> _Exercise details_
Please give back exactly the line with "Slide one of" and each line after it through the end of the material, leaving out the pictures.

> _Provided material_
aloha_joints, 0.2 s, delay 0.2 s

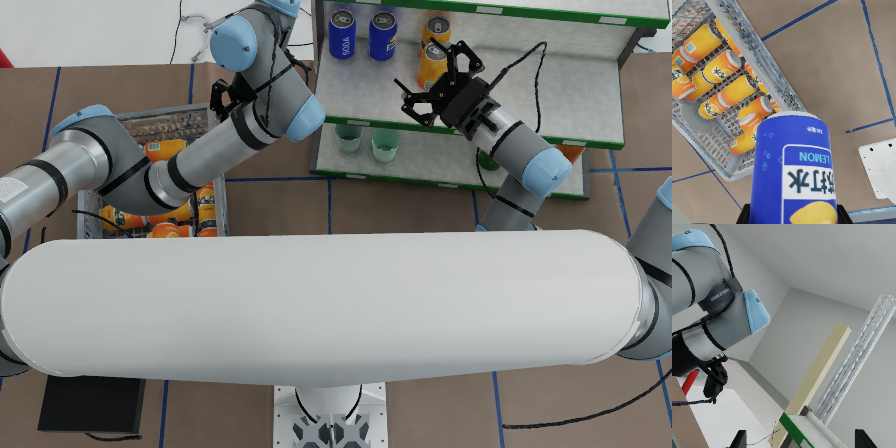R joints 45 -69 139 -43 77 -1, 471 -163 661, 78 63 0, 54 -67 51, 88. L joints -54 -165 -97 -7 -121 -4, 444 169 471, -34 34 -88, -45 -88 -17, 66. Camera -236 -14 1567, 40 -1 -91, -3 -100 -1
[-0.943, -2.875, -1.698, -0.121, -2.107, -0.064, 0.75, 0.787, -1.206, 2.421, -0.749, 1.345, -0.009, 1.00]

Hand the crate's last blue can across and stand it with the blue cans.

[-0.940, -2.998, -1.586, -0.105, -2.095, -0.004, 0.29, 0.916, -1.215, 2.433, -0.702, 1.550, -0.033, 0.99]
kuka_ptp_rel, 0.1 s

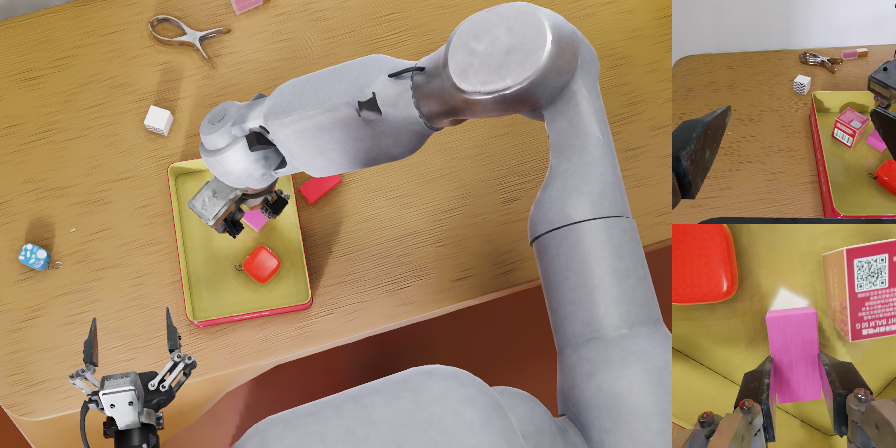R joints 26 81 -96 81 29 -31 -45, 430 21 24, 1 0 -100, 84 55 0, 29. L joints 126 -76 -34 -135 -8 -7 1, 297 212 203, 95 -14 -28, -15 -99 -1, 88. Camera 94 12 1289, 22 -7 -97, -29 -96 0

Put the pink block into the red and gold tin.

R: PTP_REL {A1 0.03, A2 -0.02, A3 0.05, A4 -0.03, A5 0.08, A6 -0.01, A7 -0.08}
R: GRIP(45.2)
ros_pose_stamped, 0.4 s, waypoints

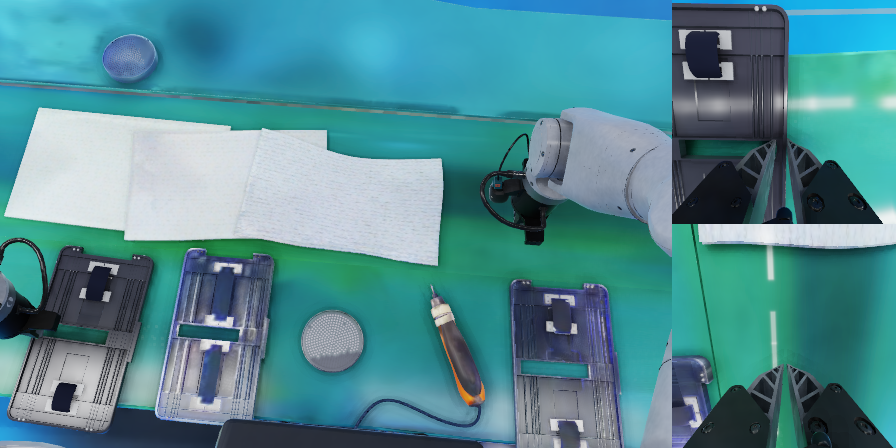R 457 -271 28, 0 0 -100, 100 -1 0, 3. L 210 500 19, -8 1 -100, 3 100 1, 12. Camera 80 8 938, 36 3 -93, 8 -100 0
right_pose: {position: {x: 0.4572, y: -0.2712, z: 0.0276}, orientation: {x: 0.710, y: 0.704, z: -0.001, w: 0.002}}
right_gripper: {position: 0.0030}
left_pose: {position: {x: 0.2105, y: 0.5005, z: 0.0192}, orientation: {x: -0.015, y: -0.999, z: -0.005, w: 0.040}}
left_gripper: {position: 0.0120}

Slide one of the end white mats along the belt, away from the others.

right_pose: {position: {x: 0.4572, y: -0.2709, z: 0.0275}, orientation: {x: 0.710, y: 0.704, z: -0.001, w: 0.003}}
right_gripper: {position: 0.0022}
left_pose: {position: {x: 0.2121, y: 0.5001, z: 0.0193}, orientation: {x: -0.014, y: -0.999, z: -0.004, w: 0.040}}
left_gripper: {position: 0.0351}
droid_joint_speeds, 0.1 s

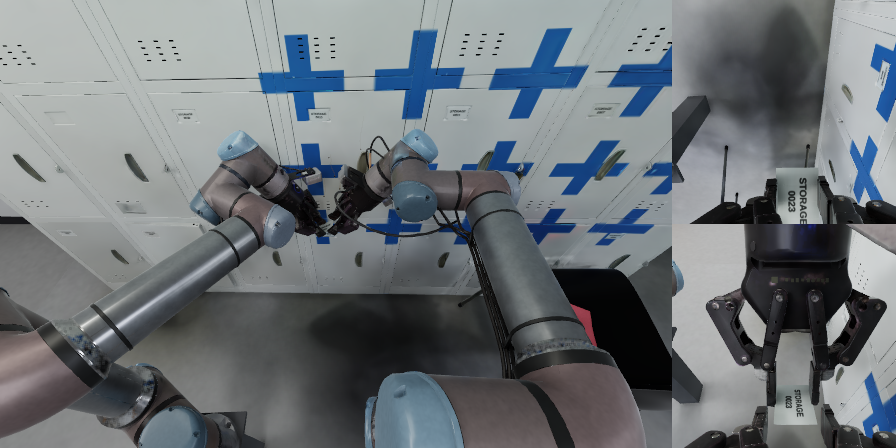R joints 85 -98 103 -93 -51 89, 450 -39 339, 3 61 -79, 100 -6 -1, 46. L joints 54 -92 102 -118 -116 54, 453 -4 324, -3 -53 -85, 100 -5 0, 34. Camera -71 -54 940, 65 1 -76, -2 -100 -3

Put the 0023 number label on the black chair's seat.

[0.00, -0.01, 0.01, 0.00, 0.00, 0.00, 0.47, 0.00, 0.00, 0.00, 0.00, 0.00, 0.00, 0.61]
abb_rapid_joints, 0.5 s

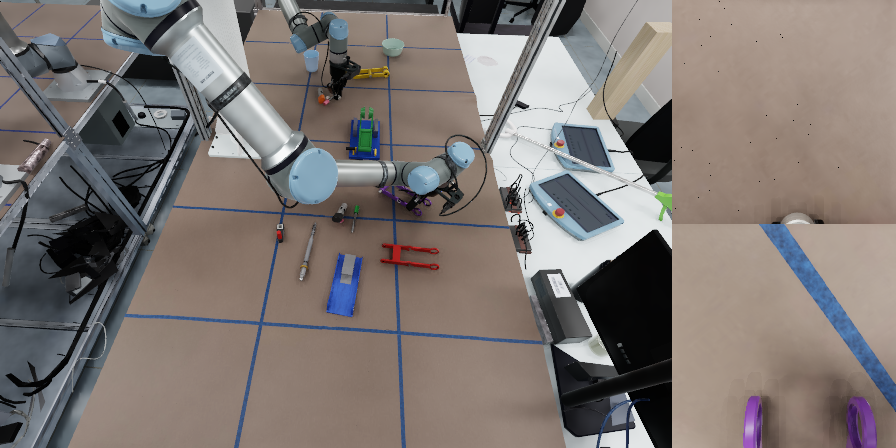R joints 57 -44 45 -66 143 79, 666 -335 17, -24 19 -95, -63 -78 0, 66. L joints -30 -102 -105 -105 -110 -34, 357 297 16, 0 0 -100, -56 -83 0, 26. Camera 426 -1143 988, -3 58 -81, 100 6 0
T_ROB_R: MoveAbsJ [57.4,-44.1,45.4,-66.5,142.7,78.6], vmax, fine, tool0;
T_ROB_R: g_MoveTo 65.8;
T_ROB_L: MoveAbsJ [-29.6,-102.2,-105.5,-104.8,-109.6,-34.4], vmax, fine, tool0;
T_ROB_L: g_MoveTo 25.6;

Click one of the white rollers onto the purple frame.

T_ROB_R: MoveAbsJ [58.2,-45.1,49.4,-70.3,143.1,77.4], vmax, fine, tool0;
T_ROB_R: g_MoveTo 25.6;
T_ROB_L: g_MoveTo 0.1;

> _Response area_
Slide one of the end white mats along the belt, away from the others.

right_pose: {position: {x: 0.4572, y: -0.2709, z: 0.0275}, orientation: {x: 0.710, y: 0.704, z: -0.001, w: 0.003}}
right_gripper: {position: 0.0022}
left_pose: {position: {x: 0.2121, y: 0.5001, z: 0.0193}, orientation: {x: -0.014, y: -0.999, z: -0.004, w: 0.040}}
left_gripper: {position: 0.0351}
droid_joint_speeds, 0.1 s

R joints 85 -98 103 -93 -51 89, 450 -39 339, 3 61 -79, 100 -6 -1, 46. L joints 54 -92 102 -118 -116 54, 453 -4 324, -3 -53 -85, 100 -5 0, 34. Camera -71 -54 940, 65 1 -76, -2 -100 -3

Put the 0023 number label on the black chair's seat.

[0.00, -0.01, 0.01, 0.00, 0.00, 0.00, 0.47, 0.00, 0.00, 0.00, 0.00, 0.00, 0.00, 0.61]
abb_rapid_joints, 0.5 s

R joints 57 -44 45 -66 143 79, 666 -335 17, -24 19 -95, -63 -78 0, 66. L joints -30 -102 -105 -105 -110 -34, 357 297 16, 0 0 -100, -56 -83 0, 26. Camera 426 -1143 988, -3 58 -81, 100 6 0
T_ROB_R: MoveAbsJ [57.4,-44.1,45.4,-66.5,142.7,78.6], vmax, fine, tool0;
T_ROB_R: g_MoveTo 65.8;
T_ROB_L: MoveAbsJ [-29.6,-102.2,-105.5,-104.8,-109.6,-34.4], vmax, fine, tool0;
T_ROB_L: g_MoveTo 25.6;

Click one of the white rollers onto the purple frame.

T_ROB_R: MoveAbsJ [58.2,-45.1,49.4,-70.3,143.1,77.4], vmax, fine, tool0;
T_ROB_R: g_MoveTo 25.6;
T_ROB_L: g_MoveTo 0.1;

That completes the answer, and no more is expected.